The Mudcat Café TM
Thread #89366 Message #1685802
Posted By: greg stephens
05-Mar-06 - 03:11 PM
Thread Name: Trad Music on TV
Subject: RE: Trad Music on TV
Alas, DMcG is absolutely right, in the suggestion that they will try to hive folk off to obscure specialist channels. All broadcasters who try to work in the mainstream promoting a varied kind of music will come against this problem. Take John Peel as an obvious example: he got himself so popular that he became nearly untouchable, but they still tried to destroy his vision. For example, he would want to play a bit of reggae, mixed in with his other favourites. Like a falcon swooping on its prey, the controllers would instantly say"hey, let's set up a specialist reggae programme, and cut Peel's bit" I used to live in Lancashire near the coast in the 70's, and listen to radio from Ireland. where the folk and everything was mixed up together. This is anathema to current thoughts on the BBC. You've got to fit the demographic, Even only ten years ago, on BBC2 TV, I got to be on a documentary about the band I play with, looking at traditional music, and musing why it didn't get much of a look in in England.
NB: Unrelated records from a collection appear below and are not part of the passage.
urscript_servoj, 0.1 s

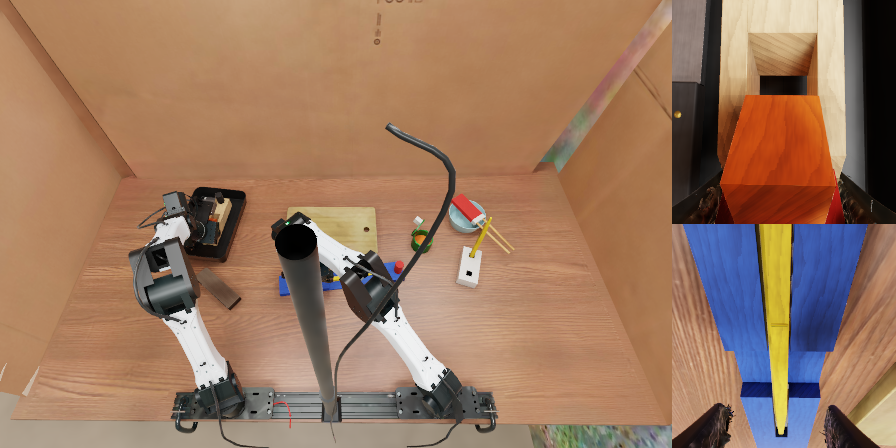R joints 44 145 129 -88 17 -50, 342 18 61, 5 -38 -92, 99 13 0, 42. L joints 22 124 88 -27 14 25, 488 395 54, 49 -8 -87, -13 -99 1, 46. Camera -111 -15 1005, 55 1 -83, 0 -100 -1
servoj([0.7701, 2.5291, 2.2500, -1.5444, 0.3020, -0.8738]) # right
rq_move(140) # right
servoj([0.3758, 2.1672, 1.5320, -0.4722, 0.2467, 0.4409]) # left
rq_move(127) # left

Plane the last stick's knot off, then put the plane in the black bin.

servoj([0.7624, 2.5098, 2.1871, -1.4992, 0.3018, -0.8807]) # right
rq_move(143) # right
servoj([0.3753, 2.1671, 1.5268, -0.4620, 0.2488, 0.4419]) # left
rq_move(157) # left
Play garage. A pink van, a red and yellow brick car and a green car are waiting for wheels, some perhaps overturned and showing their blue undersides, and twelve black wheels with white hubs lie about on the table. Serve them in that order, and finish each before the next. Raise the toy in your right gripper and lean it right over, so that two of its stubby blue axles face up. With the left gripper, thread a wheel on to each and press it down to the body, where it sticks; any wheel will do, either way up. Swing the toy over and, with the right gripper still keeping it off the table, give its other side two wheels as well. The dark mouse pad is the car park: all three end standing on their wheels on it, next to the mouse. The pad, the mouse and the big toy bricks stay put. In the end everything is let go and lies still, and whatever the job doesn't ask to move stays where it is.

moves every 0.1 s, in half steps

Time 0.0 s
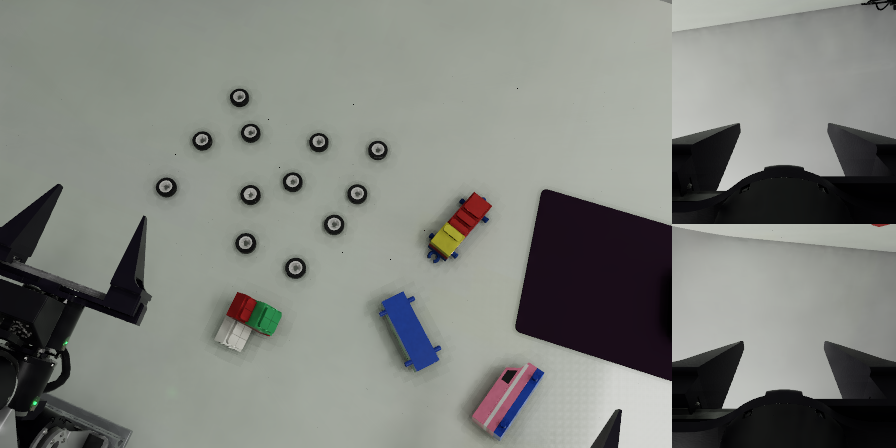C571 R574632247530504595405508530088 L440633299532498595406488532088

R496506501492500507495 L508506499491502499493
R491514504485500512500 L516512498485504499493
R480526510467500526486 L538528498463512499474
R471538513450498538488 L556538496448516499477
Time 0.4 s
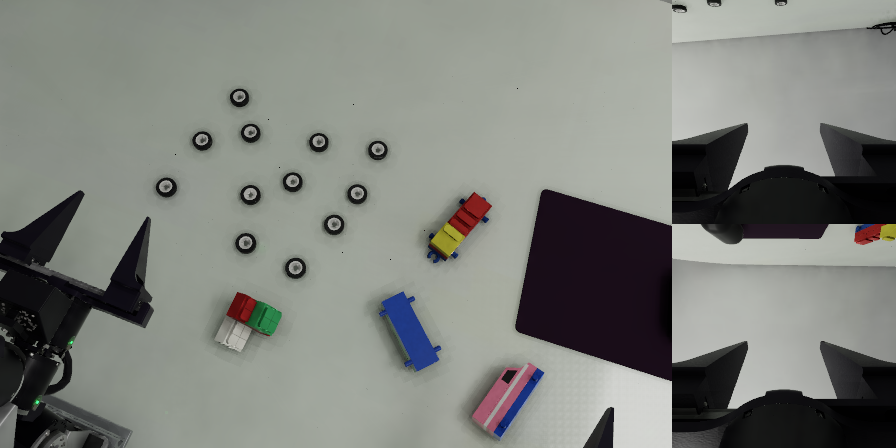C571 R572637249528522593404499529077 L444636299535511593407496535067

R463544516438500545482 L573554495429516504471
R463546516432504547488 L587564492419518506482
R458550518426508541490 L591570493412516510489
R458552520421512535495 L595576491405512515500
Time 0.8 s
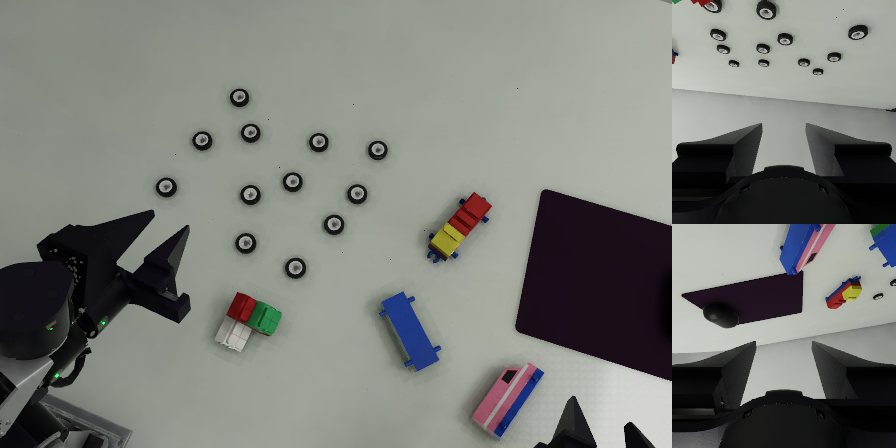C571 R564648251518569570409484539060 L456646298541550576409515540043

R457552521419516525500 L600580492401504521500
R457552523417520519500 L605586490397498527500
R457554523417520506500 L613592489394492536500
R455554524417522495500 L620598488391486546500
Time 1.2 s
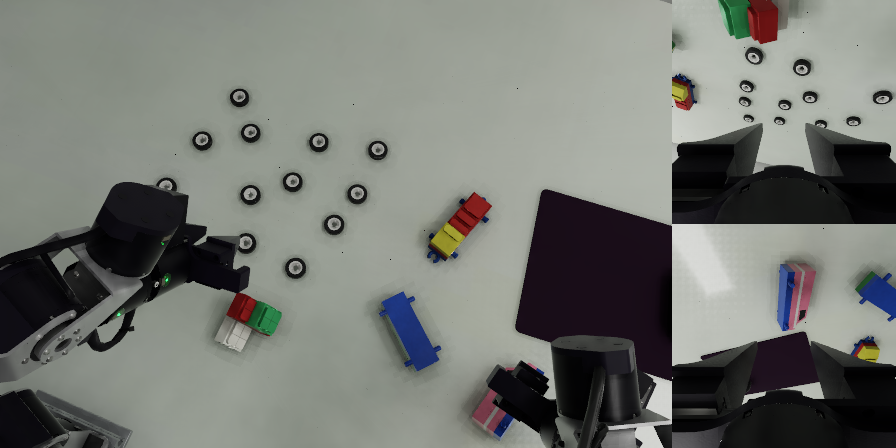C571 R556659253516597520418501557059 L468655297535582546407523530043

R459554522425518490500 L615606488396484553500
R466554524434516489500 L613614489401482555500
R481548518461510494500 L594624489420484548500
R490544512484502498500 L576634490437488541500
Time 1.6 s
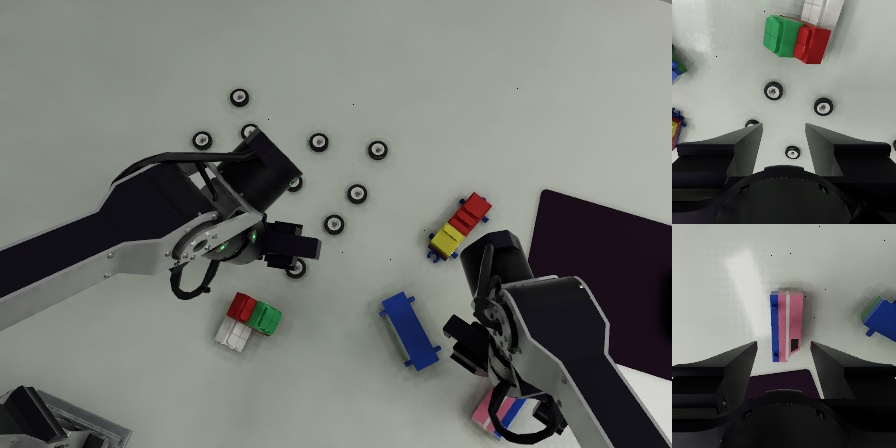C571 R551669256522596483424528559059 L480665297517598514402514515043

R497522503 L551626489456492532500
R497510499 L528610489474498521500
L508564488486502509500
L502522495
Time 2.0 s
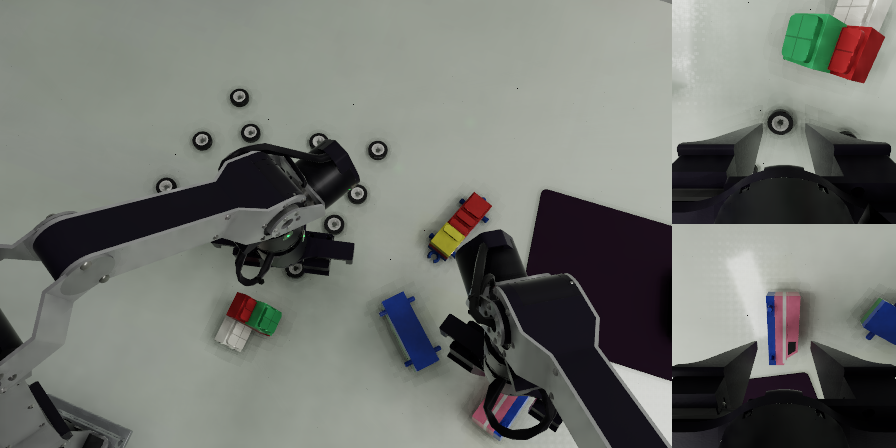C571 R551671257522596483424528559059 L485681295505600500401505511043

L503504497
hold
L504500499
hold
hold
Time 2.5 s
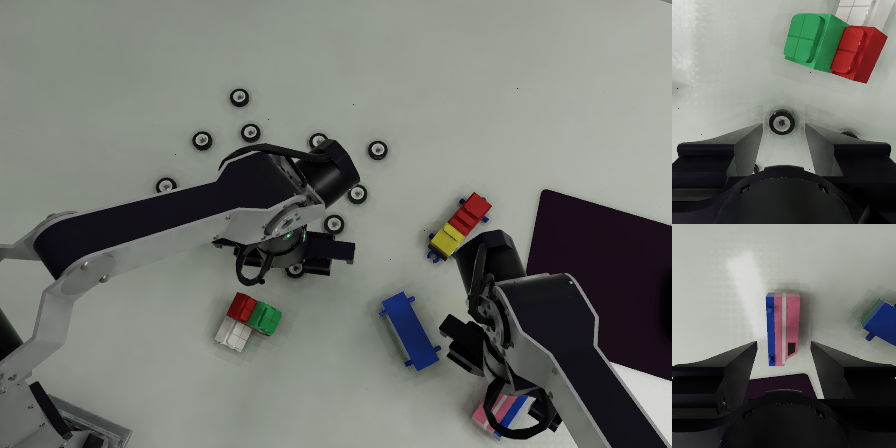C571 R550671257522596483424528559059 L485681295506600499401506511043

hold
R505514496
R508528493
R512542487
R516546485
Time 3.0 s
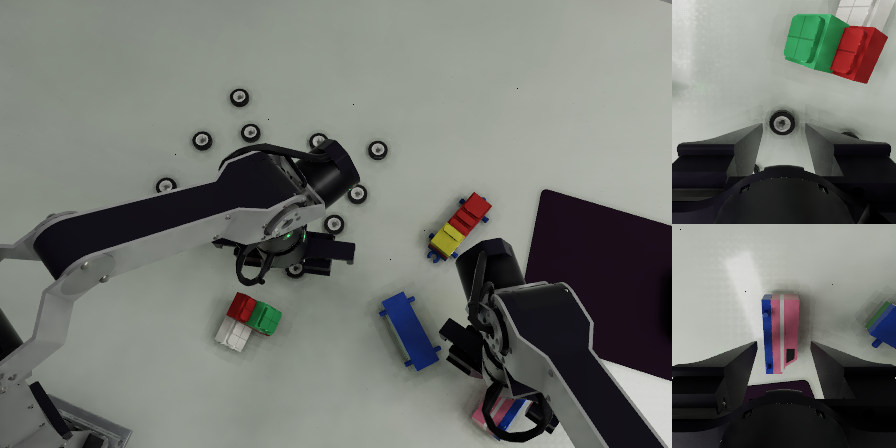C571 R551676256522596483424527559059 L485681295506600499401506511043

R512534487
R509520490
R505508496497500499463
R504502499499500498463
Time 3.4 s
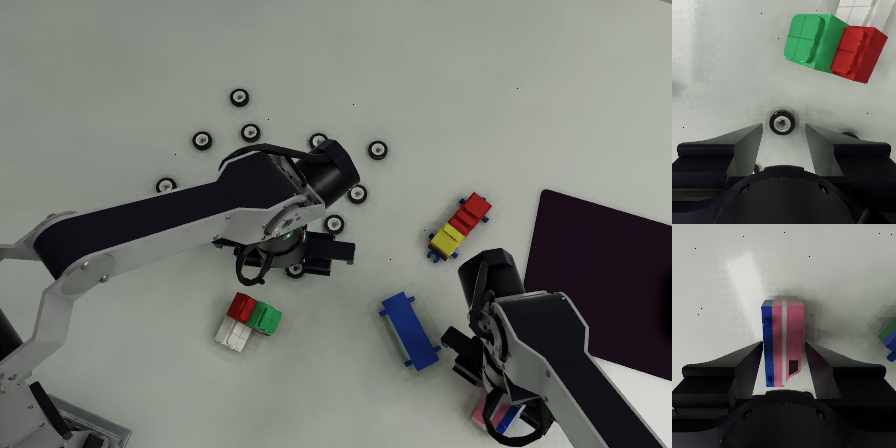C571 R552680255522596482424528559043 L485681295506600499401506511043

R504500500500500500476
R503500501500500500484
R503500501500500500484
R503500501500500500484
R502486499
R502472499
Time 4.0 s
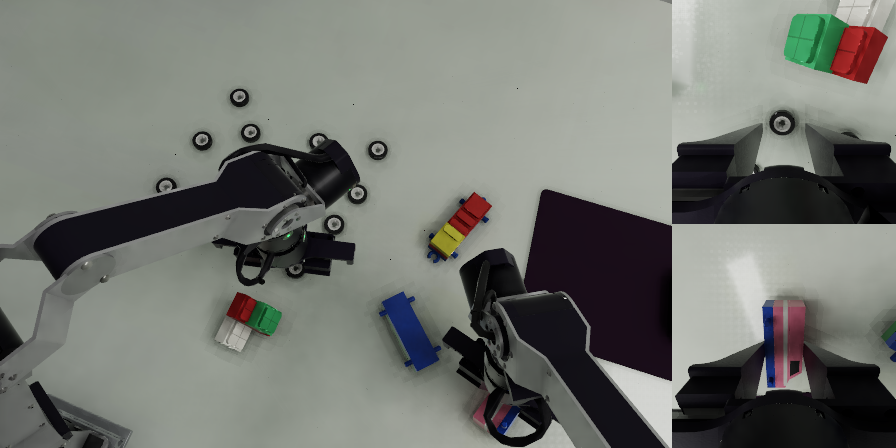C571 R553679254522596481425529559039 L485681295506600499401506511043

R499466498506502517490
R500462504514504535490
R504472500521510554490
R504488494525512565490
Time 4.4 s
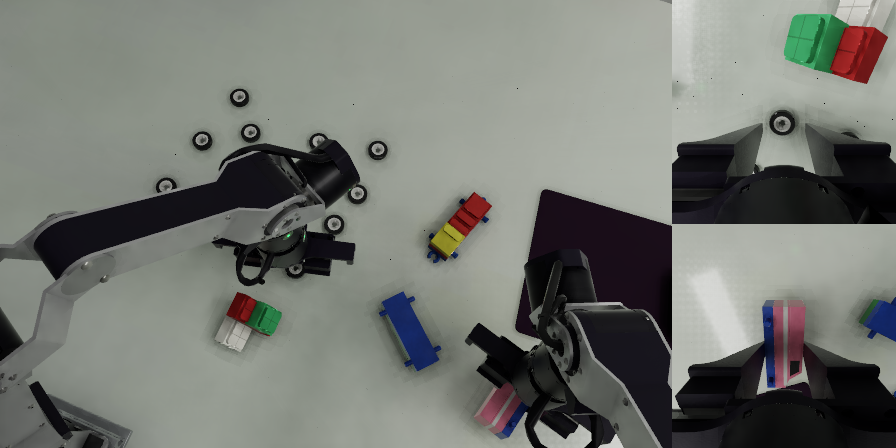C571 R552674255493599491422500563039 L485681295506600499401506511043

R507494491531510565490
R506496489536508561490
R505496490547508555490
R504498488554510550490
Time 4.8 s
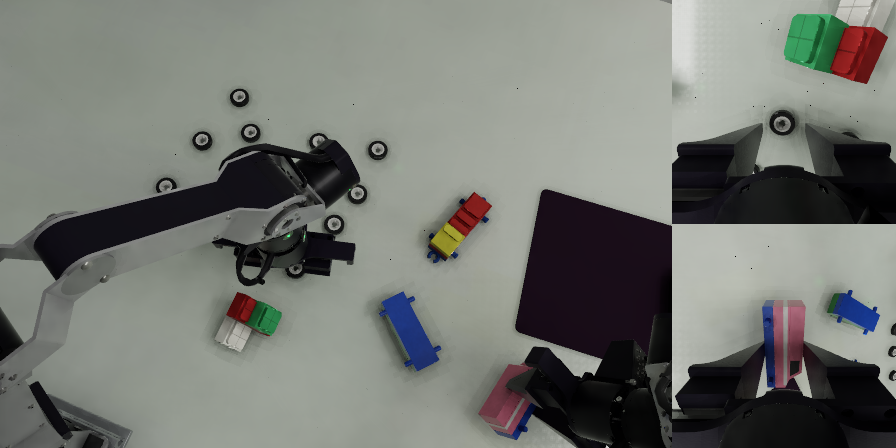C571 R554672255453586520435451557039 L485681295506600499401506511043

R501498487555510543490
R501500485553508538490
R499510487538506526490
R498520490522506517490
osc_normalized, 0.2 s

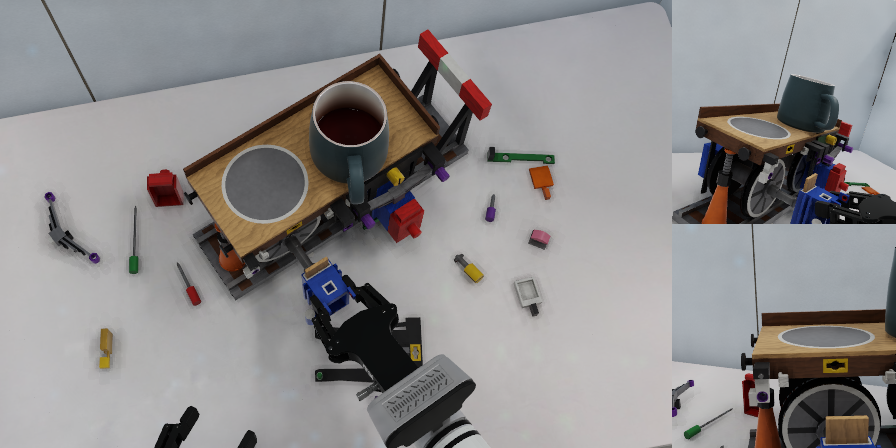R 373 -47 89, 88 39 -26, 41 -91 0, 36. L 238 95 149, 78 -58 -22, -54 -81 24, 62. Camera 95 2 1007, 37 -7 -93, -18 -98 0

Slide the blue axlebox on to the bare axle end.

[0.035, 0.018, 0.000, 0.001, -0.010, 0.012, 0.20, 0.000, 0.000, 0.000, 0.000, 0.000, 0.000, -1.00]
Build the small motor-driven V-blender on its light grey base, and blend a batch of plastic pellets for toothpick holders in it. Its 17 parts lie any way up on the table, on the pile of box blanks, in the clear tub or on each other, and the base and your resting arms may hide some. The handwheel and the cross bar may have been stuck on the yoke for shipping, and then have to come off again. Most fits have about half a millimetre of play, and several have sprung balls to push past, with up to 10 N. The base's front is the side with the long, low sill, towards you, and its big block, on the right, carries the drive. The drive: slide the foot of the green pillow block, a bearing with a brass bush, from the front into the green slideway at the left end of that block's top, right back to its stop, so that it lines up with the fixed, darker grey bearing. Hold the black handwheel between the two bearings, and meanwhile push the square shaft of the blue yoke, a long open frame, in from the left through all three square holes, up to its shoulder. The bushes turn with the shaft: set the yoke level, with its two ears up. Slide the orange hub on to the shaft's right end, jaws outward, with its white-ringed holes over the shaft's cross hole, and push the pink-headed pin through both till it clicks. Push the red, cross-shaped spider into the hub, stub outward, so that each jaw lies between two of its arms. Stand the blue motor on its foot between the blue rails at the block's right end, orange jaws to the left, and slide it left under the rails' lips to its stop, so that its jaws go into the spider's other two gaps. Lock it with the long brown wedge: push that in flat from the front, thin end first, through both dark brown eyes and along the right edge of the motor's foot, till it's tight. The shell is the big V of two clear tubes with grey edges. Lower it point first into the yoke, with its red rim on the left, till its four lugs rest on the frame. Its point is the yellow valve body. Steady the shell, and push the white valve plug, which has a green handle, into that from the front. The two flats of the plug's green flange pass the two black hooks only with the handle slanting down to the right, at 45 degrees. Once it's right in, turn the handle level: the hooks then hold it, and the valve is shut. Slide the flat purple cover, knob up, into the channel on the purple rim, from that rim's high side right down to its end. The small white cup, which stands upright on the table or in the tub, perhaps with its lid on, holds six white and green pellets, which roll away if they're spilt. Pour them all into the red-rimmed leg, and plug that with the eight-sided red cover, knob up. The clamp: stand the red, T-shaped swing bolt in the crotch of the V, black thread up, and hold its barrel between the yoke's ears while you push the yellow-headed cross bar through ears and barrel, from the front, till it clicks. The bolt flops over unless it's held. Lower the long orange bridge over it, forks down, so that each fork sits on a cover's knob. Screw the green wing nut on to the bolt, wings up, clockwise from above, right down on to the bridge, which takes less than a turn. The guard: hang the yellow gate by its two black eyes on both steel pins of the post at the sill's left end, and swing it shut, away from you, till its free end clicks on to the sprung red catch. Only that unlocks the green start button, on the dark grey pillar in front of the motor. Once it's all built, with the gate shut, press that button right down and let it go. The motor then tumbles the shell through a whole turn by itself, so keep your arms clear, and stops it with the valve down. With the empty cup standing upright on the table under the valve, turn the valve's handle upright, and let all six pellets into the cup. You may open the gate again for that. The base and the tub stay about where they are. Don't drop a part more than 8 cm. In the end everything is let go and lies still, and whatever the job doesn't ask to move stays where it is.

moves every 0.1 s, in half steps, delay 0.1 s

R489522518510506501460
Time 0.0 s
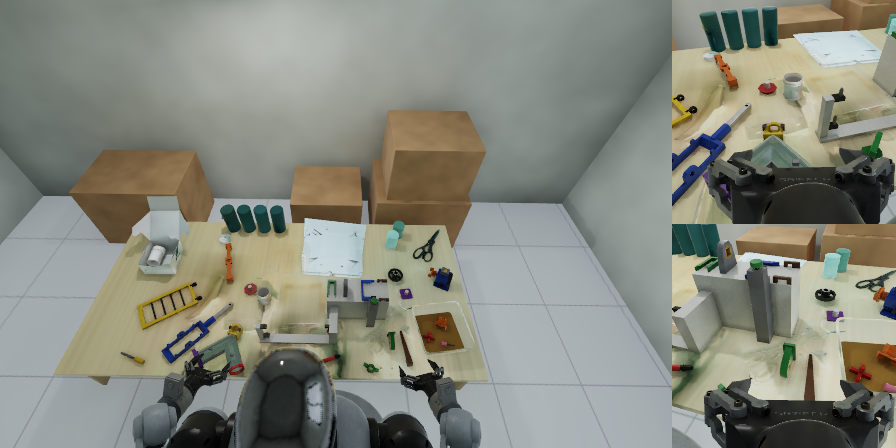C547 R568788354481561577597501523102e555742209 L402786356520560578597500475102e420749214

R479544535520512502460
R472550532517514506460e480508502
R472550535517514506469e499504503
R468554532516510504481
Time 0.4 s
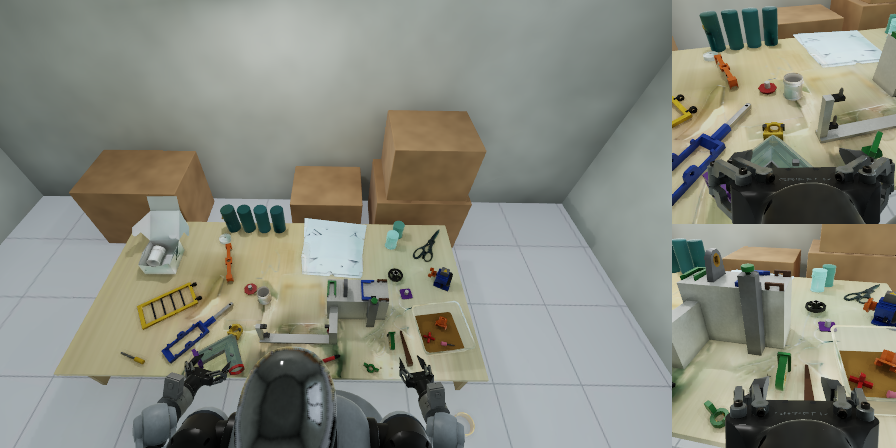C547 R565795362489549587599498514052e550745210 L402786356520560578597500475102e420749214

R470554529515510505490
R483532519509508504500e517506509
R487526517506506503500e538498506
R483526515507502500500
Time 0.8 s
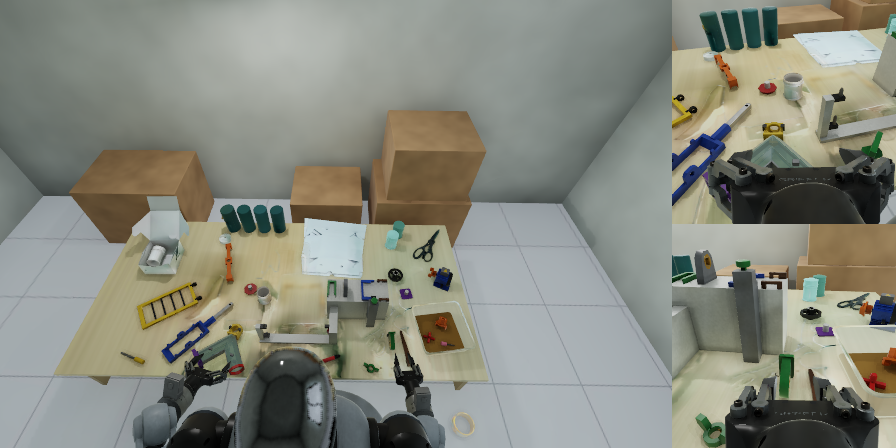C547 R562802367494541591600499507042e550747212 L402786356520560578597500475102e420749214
We got an audience of two million, OK not Big Brother but not bad. But would that happen now? No sir. There is an ongoing discussion elsewhere on Mudcat about what gets on the BBC "Folk Britannia" series. It is intriguing, but difficult to see a solution. Unfortunately, the media people/journalist types are now the people who like the all inclusive"Broad definition" folk, where long hair or acoustic guitars or world rhythms or whatever rule the roost. Which would be fine, I'm all for a bit of friendly inclusivenss, but they don't actually find any interest in the "core" music. And of course the blossom, the leaves, and the bark, and the birds and the caterpillars need a tree trunk to support them: a fact that the powers that be often forget.